Martin Oberman, chairman of the federal Surface Transportation Board recently called out the largest railroads for policies that have led to the current turmoil. The STB watches out for shippers’ interests, and shippers are very unhappy.

Oberman spoke at a mid-November conference sponsored by Progressive Railroading, a publisher that declined to share a transcript of his comments. An STB spokesman said the agency didn’t have a transcript, adding that the chairman likes to speak more or less off the cuff.

But Oberman’s comments were reported in FreightWaves by John Kingston. According to Kingston, Oberman pointed out that “between January 2016 and February 2020, Class I railroads reduced their workforces by 29,000 workers.” That meant the rail companies had no “cushion and resilience to respond to inevitable disruptions.”

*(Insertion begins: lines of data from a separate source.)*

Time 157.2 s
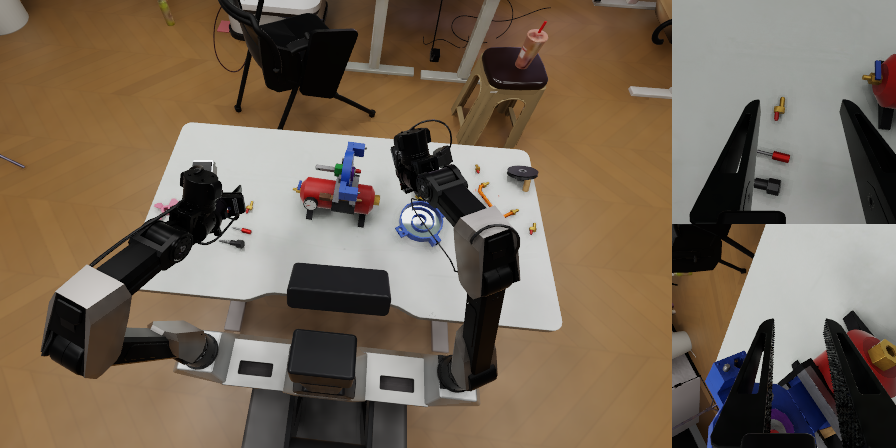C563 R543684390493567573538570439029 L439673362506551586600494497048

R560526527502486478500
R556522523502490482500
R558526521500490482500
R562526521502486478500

By the start of 2022, Oberman said, the level of service by the big rail companies had “fallen off a cliff.” Faced with too few workers to handle the freight, the big railroads had to embargo certain shippers. In other words, they stiffed their customers.

“One customer needed to euthanize ‘millions’ of chickens because it couldn’t get them to market, and ethanol plants reported to the STB numerous short-term shutdowns because there were no railcars to get product to market,” Kingston wrote.

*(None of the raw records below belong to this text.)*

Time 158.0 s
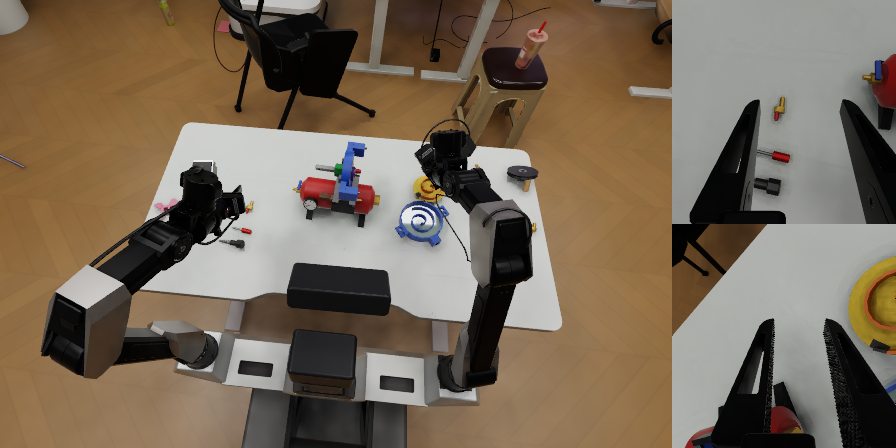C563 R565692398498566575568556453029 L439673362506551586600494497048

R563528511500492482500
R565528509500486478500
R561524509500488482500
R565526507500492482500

“It is beyond question that the service problems were the result of intentional drops in the workforce,” Oberman said.

“Today the railroads tell us they are still having a hard time recruiting and retaining workers and try to blame this on the ‘Great Resignation,’” Oberman said. “The fact is the railroad’s personnel practices made these jobs much less desirable.”

Of course, trucking knows a little about undesirable jobs.

Oberman’s STB lacks the power of its predecessor, the Interstate Commerce Commission that once ruled over virtually every detail of both rail and trucking operations. But it was refreshing to read of an official calling out a group of wealthy, powerful companies that screwed up big time.